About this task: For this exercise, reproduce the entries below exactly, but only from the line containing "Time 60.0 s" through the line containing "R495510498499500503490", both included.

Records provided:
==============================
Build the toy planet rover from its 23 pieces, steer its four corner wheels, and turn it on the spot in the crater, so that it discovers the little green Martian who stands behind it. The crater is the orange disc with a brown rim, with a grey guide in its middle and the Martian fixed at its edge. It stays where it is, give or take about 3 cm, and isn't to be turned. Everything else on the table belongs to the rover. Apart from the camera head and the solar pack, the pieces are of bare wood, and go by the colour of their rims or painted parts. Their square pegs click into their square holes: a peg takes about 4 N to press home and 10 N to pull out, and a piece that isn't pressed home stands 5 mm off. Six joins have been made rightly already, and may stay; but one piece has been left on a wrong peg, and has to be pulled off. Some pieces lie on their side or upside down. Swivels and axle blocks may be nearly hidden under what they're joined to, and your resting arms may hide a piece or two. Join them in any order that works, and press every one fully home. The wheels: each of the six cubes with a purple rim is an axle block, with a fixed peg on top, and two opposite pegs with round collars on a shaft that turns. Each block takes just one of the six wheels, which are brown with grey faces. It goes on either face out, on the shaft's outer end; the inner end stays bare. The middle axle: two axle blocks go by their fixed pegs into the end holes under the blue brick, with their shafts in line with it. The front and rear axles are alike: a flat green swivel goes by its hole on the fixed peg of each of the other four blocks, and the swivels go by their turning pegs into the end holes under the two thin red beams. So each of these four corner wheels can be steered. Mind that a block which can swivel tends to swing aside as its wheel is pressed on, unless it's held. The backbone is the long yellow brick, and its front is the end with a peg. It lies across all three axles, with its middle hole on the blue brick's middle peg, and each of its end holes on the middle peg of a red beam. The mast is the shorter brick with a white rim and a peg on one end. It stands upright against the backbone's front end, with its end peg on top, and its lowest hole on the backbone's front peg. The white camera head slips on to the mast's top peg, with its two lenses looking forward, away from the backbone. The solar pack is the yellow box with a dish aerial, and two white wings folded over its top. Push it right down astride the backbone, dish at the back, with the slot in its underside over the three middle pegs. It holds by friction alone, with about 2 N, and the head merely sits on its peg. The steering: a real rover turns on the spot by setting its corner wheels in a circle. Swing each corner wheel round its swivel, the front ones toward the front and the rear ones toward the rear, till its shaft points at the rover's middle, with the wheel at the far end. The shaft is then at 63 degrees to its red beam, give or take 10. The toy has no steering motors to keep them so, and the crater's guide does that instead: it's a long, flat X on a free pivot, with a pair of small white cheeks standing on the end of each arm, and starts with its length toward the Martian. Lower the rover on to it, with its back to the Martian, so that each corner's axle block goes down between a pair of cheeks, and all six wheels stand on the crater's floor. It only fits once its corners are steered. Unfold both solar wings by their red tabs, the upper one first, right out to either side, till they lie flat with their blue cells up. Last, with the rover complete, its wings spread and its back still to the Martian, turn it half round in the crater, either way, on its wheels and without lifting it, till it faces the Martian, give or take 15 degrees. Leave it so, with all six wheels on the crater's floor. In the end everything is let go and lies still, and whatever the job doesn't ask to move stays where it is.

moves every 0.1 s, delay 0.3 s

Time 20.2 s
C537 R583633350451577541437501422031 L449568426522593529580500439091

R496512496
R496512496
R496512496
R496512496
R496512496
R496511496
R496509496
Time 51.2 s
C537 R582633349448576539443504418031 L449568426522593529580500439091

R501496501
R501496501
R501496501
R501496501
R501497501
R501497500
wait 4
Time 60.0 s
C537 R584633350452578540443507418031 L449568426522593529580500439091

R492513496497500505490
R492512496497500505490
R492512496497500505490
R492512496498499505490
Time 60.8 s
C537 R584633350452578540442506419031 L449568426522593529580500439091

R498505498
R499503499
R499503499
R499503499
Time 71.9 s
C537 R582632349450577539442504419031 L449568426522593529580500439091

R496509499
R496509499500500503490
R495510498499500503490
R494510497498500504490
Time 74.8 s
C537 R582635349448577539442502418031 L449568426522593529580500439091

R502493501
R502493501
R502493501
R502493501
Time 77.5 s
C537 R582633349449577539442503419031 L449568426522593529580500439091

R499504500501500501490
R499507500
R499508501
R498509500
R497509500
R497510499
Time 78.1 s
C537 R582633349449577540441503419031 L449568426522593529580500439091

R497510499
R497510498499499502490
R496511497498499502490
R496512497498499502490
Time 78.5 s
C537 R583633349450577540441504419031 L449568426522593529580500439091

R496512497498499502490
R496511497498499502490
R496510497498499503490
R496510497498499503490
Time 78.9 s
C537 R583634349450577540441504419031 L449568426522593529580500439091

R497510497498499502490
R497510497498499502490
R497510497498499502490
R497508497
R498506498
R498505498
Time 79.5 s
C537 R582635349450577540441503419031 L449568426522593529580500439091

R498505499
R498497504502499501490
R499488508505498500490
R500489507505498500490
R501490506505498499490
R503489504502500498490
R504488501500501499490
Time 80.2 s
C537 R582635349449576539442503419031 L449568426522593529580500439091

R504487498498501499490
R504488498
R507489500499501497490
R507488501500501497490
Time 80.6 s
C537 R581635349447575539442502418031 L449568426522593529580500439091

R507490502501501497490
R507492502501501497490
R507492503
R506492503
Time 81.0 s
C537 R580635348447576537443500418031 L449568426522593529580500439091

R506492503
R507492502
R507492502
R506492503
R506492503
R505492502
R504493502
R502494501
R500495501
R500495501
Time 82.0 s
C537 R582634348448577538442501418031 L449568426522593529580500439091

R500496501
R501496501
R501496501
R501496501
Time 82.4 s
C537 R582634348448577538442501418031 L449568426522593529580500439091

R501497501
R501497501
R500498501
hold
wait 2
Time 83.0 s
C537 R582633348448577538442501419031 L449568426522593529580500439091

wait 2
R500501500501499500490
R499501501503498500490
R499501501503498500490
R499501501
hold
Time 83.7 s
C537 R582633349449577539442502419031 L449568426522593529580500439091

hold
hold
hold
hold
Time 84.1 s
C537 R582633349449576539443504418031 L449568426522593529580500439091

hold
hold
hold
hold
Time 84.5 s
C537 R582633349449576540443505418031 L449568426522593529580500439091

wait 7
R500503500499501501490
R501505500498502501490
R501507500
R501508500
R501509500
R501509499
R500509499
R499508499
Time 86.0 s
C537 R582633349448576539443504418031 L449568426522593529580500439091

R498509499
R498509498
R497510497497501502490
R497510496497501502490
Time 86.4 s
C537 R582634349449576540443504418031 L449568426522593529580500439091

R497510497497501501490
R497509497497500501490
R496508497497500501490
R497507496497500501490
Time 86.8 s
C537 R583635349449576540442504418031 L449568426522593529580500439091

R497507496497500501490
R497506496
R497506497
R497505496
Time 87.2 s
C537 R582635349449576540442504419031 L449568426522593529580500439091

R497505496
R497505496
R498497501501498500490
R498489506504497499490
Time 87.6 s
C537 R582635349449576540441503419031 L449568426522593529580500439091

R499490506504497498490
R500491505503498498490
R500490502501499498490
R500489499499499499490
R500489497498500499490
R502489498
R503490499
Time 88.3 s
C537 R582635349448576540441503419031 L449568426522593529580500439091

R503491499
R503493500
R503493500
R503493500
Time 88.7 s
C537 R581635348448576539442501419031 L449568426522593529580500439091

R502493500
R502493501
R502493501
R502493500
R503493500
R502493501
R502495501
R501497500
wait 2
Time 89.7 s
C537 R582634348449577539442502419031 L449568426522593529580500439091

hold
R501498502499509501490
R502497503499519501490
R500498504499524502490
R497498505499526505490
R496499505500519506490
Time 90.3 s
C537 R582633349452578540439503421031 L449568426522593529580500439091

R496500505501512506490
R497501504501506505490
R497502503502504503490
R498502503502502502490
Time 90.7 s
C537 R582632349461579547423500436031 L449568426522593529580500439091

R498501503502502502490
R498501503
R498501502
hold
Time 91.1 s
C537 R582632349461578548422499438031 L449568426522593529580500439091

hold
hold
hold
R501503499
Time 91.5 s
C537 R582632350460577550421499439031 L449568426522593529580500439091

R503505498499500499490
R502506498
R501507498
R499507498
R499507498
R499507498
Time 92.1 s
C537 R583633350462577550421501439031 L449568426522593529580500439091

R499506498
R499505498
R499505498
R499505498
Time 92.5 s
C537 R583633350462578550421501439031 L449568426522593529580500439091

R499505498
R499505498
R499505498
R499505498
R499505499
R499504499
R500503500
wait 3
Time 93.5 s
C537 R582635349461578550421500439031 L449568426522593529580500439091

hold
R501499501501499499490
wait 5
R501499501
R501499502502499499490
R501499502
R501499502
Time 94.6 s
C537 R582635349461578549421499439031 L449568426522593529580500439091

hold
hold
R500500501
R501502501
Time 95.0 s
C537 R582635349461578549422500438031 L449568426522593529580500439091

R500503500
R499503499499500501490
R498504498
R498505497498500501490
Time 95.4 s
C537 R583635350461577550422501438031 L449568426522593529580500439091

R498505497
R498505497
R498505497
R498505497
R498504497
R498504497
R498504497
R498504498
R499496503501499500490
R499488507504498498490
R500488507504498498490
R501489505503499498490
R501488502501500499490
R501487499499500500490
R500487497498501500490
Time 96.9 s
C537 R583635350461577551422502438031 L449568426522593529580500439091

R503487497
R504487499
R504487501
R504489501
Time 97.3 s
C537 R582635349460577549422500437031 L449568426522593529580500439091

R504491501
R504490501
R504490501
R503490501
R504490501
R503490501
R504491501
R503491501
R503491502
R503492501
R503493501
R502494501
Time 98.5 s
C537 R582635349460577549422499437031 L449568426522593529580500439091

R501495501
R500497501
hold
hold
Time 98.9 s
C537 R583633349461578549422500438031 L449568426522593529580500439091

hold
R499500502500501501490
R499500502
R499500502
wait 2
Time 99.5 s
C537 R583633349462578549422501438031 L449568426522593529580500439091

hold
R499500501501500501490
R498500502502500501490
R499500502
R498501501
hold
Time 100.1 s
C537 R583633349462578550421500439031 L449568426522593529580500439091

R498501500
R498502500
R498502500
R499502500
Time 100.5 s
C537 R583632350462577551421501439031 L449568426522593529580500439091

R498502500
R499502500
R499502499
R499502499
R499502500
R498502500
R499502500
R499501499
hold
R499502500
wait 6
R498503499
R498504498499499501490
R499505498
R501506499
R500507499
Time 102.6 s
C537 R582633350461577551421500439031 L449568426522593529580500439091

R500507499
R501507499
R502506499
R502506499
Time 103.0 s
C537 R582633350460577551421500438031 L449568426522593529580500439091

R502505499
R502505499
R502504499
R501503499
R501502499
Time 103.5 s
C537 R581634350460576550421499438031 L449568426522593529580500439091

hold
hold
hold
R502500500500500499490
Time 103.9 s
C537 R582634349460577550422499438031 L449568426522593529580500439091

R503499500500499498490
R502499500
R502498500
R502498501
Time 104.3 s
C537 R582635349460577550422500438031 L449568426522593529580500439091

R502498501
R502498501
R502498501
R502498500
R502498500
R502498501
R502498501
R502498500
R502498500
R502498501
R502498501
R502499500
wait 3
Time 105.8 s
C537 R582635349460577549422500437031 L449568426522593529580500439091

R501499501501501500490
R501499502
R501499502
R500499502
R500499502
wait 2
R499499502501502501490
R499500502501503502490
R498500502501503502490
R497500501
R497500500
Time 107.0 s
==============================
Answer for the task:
Time 60.0 s
C537 R584633350452578540443507418031 L449568426522593529580500439091

R492513496497500505490
R492512496497500505490
R492512496497500505490
R492512496498499505490
Time 60.8 s
C537 R584633350452578540442506419031 L449568426522593529580500439091

R498505498
R499503499
R499503499
R499503499
Time 71.9 s
C537 R582632349450577539442504419031 L449568426522593529580500439091

R496509499
R496509499500500503490
R495510498499500503490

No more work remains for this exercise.